If everyone else wasn't so distracted being disgusting or solving stupid family mysteries right now, Serena would have gotten found out as Gossip Girl about five seconds into her tenure. She basically has business cards printed up that say: "Serena van der Woodsen. Good Hair, Many Jobs, Currently Gossip Girl. (That's a secret, please don't tell!)"A Kept Man
Rufus is still in the midst of remembering when he used to have a purpose and be totally indignant about the world all the time. Man, those were the days! Now he just sits in his Brooklyn loft (that I believe Lily bought for him) and strums his guitar sadly in front of the giant wall of pictures of the children who don't want to ever talk to him. Even Dan is desperately trying to avoid spending any time with him. Most people would want their parents at an important award ceremony.

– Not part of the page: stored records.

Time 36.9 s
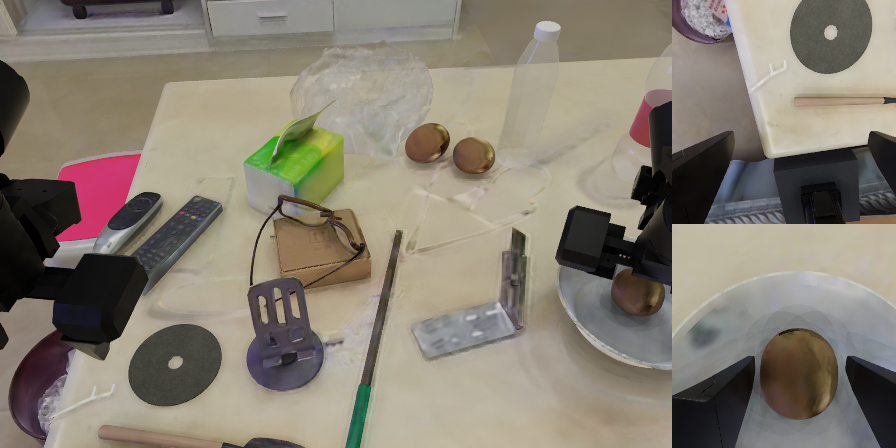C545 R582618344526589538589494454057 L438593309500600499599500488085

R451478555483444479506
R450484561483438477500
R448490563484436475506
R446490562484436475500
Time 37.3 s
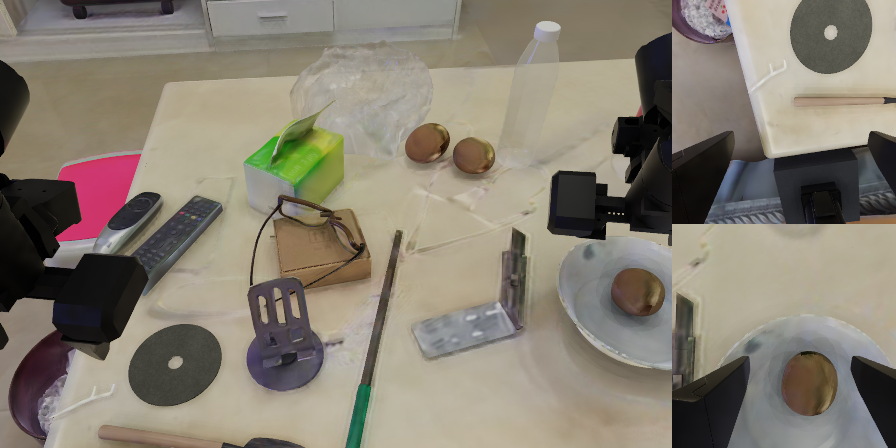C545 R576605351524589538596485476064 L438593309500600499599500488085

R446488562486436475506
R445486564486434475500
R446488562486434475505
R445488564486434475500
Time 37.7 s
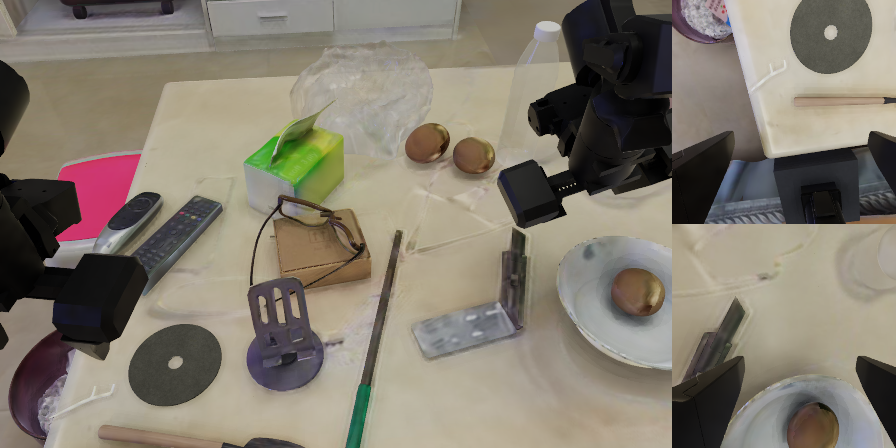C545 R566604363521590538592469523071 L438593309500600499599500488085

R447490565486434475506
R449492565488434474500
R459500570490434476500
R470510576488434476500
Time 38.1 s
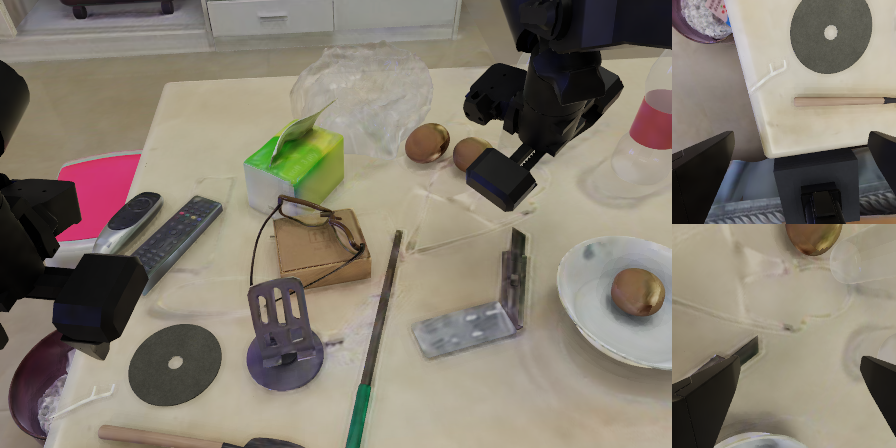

Dan just wants him to go back to Manhattan and stop playing that same Lincoln Hawk song over and over.
Rufus finally confronts Lily about her money grubbing ways and how she's imprisoning her family members and Lily is amazing. She's the coldest we've ever seen her. She asks Rufus who he'll find to keep him in the style to which he is accustomed if he divorces her. Even then he's like "Well I guess we'll take that break then. Not a divorce, a break. Because I can't go back to using a normal waffle press after I got used to the best!" I don't know why he's so shocked she would put her sister in jail, just last year he found out she had an innocent man put in jail for like three years for no reason. How is this a shocking development at all?
But Lily's tour of evil and money grubbing is not even nearly over. She pays Ivy off with a million but Ivy just wants to be part of her world, like The Little Mermaid
her hair is currently channeling. She's barking up the wrong tree though, because Lily's heart is just a lump of very well put together ice topped off with a statement necklace. Ivy tears up the check in the elevator, which means that she'll soon be doing something crazy. It's all in the eyes and Ivy's eyes have always been just chock full of insanity.
Lily also convinces William to get Carol to sign over her money to him. He is then going to sign over the money to Lily to make it right with her. I'm assuming that once Lily gets all the money, she's going to fill up a giant swimming pool and just dive into it like Scrooge McDuck. But William has a change of heart when he realizes that Lily will probably throw Lola in front of a train before giving her any money.